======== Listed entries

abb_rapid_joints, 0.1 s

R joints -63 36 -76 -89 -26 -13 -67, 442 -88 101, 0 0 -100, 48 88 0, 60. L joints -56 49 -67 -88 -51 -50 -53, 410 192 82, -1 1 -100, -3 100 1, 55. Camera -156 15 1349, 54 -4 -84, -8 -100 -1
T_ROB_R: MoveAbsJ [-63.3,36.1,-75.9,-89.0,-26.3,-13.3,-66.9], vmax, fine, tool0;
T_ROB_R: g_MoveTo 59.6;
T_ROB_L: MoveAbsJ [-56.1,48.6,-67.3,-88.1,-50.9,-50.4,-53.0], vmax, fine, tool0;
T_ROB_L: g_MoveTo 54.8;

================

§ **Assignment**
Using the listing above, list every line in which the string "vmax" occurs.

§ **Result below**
T_ROB_R: MoveAbsJ [-63.3,36.1,-75.9,-89.0,-26.3,-13.3,-66.9], vmax, fine, tool0;
T_ROB_L: MoveAbsJ [-56.1,48.6,-67.3,-88.1,-50.9,-50.4,-53.0], vmax, fine, tool0;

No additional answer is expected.